Ionic liquid at room temperature (RTILs) is meant mainly by organic cation and inorganic or organic anion constitutes in room temperature or be bordering on the fused salt that is in a liquid state under the room temperature to have much incomparable special performances of molecular solvent such as extremely-low vapor pressure, high thermal and electrochemical stability, designability.Can design the ionic liquid of amino or functional amido as required, the characteristic of its extremely-low vapor pressure can remedy the volatile shortcoming of traditional organic amine, thereby replaces traditional organic amine.(J.Am.Chem.Soc. such as E.D.Bates; 2002; 124,926-927) synthesized can absorbing carbon dioxide novel amino functionalized ion liquid 1-(1-aminoalkyl)-3-butyl imidazole tetrafluoroborate, the absorbability of its absorbability and traditional absorbent organic amine is suitable.(CN101337939A such as Han Buxing; Angew.Chem.Int.Ed.; 2008; 47,1127-1129) with synthetic alkaline functional ionic liquid 1-(N, N-dimethyl aminoethyl)-2; 3-methylimidazole trifluoromethyl sulfonic acid is applied in the reaction of hydrogenation of carbon dioxide generation formic acid, has the productive rate of raising, separates simple, reusable advantage.
Summary of the invention
The object of the present invention is to provide a kind of in functionalized ion liquid the effective method of catalysis formic acid decomposing hydrogen-production.

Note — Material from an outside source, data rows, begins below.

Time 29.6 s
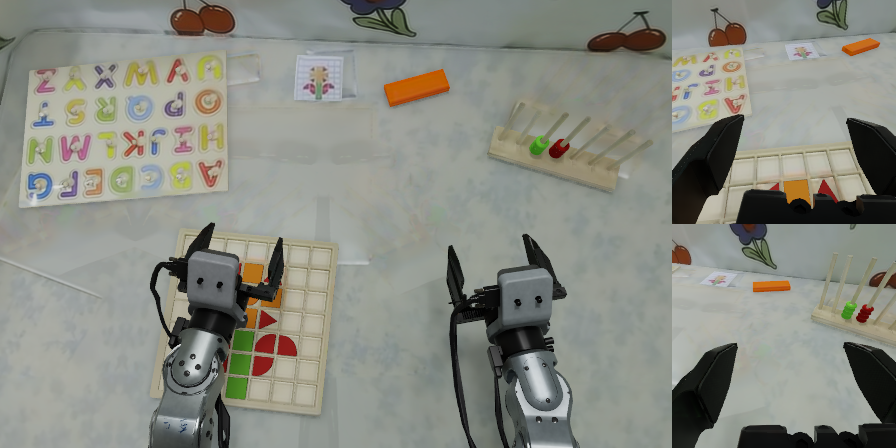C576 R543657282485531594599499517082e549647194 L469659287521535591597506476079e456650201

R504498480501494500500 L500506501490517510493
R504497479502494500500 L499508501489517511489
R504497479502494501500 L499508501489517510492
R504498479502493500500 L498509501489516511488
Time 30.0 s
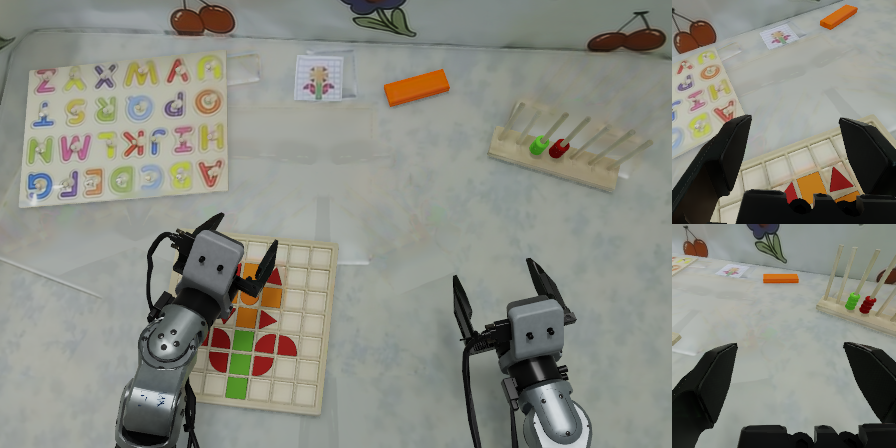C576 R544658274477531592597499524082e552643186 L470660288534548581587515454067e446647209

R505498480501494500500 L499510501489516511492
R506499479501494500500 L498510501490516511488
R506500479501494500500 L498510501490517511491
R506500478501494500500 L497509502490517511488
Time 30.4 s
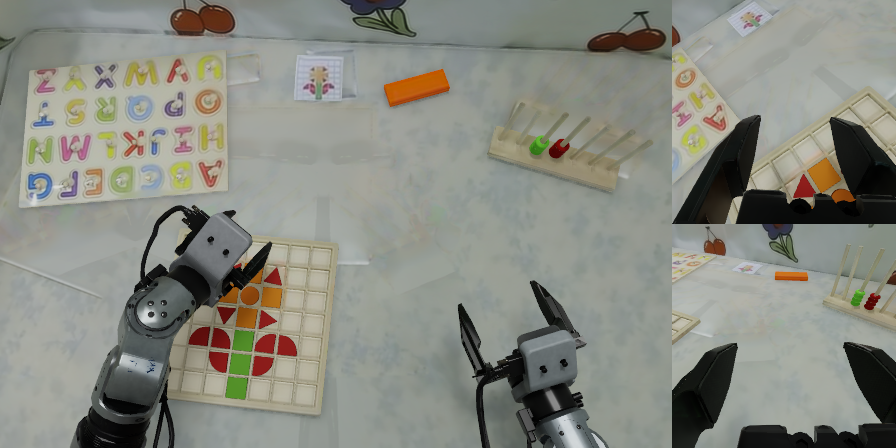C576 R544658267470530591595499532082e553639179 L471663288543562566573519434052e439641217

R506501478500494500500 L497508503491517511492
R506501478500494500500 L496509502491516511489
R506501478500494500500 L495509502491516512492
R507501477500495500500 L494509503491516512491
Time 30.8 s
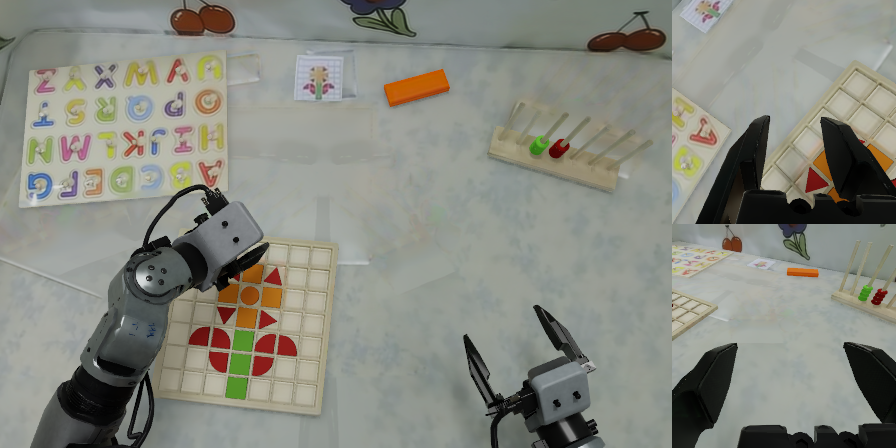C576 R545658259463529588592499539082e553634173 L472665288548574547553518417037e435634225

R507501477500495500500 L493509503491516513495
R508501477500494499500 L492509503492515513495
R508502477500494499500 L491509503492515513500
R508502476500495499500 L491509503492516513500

The method of catalysis formic acid decomposing hydrogen-production in a kind of functionalized ion liquid is characterized in that this method adopts the functional amido ionic liquid, under the effect of complex metal, realizes catalytic decomposition hydrogen manufacturing;
Its cationic structural formula of functional amido ionic liquid is:
Above-mentioned R
1And R
3, R
4The C that representes respectively
1-C
8Alkyl, i.e. a kind of in methyl, ethyl, n-pro-pyl, normal-butyl, n-pentyl, n-hexyl, n-heptyl or the n-octyl, R
1, R
3And R
4Can be identical, also can be different; R
2Expression H (amino) or alkyl (amido), wherein alkyl refers to a kind of in methyl, ethyl or the isopropyl; N is 1 to 6 integer;
The ion liquid anion of functional amido is halogen anion, BF
4 -, PF
6 -, CF
3SO
3 -, (CF
3SO
2)
2N-or HCOO
-In a kind of;
Employed metal catalysts precursors is a kind of in ruthenic chloride, radium chloride, palladium bichloride, iridium chloride or the chlorauride;
The part of employed metallic catalyst is benzene, cymene, triphenylphosphine, 2; 2 '-bipyridine, three-(a sodium sulfonate group triphenyl) phosphine, ethylenediamine, N; N-dimethyl-ethylenediamine, tetramethylethylenediamine, 1; 10-Phen, 2-aminopyridine, L-proline or 1, a kind of in 4-two azo dicyclo [2.2.2] octanes.
Reaction condition of the present invention is: the temperature of formic acid decomposition reaction is 10-95 ℃, and pressure is normal pressure.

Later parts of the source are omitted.